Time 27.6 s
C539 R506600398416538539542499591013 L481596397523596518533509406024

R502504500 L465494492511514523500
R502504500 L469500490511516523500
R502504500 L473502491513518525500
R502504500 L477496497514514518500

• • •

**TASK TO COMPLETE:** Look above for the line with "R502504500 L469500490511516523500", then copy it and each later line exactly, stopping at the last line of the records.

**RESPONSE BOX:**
R502504500 L469500490511516523500
R502504500 L473502491513518525500
R502504500 L477496497514514518500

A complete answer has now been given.